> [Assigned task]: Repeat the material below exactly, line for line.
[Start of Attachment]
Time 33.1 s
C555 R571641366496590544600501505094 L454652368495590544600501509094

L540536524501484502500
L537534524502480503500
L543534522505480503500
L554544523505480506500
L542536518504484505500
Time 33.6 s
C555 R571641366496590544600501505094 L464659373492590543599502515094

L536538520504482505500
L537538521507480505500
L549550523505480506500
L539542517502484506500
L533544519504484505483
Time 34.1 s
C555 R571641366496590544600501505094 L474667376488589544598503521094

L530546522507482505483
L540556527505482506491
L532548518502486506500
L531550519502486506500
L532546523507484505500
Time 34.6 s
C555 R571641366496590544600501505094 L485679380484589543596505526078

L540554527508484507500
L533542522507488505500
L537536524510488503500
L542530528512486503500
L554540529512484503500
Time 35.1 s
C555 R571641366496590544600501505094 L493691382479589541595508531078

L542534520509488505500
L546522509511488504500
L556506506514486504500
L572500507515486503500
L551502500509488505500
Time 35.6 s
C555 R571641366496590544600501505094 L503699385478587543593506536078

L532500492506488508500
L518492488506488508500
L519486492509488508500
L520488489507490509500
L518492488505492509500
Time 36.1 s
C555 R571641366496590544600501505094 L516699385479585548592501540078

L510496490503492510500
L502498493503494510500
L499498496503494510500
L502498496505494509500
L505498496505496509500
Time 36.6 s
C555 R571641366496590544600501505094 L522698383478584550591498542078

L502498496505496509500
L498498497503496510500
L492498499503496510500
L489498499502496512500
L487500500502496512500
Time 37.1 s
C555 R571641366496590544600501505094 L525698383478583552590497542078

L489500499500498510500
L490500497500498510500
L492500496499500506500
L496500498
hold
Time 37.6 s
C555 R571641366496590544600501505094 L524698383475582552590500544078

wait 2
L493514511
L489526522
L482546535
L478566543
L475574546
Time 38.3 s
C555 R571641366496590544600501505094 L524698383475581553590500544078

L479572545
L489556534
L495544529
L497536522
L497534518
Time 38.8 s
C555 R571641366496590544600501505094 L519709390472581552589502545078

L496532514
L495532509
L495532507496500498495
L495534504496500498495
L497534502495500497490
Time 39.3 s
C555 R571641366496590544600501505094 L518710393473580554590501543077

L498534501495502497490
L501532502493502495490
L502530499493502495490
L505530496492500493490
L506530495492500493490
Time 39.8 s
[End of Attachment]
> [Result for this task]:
Time 33.1 s
C555 R571641366496590544600501505094 L454652368495590544600501509094

L540536524501484502500
L537534524502480503500
L543534522505480503500
L554544523505480506500
L542536518504484505500
Time 33.6 s
C555 R571641366496590544600501505094 L464659373492590543599502515094

L536538520504482505500
L537538521507480505500
L549550523505480506500
L539542517502484506500
L533544519504484505483
Time 34.1 s
C555 R571641366496590544600501505094 L474667376488589544598503521094

L530546522507482505483
L540556527505482506491
L532548518502486506500
L531550519502486506500
L532546523507484505500
Time 34.6 s
C555 R571641366496590544600501505094 L485679380484589543596505526078

L540554527508484507500
L533542522507488505500
L537536524510488503500
L542530528512486503500
L554540529512484503500
Time 35.1 s
C555 R571641366496590544600501505094 L493691382479589541595508531078

L542534520509488505500
L546522509511488504500
L556506506514486504500
L572500507515486503500
L551502500509488505500
Time 35.6 s
C555 R571641366496590544600501505094 L503699385478587543593506536078

L532500492506488508500
L518492488506488508500
L519486492509488508500
L520488489507490509500
L518492488505492509500
Time 36.1 s
C555 R571641366496590544600501505094 L516699385479585548592501540078

L510496490503492510500
L502498493503494510500
L499498496503494510500
L502498496505494509500
L505498496505496509500
Time 36.6 s
C555 R571641366496590544600501505094 L522698383478584550591498542078

L502498496505496509500
L498498497503496510500
L492498499503496510500
L489498499502496512500
L487500500502496512500
Time 37.1 s
C555 R571641366496590544600501505094 L525698383478583552590497542078

L489500499500498510500
L490500497500498510500
L492500496499500506500
L496500498
hold
Time 37.6 s
C555 R571641366496590544600501505094 L524698383475582552590500544078

wait 2
L493514511
L489526522
L482546535
L478566543
L475574546
Time 38.3 s
C555 R571641366496590544600501505094 L524698383475581553590500544078

L479572545
L489556534
L495544529
L497536522
L497534518
Time 38.8 s
C555 R571641366496590544600501505094 L519709390472581552589502545078

L496532514
L495532509
L495532507496500498495
L495534504496500498495
L497534502495500497490
Time 39.3 s
C555 R571641366496590544600501505094 L518710393473580554590501543077

L498534501495502497490
L501532502493502495490
L502530499493502495490
L505530496492500493490
L506530495492500493490
Time 39.8 s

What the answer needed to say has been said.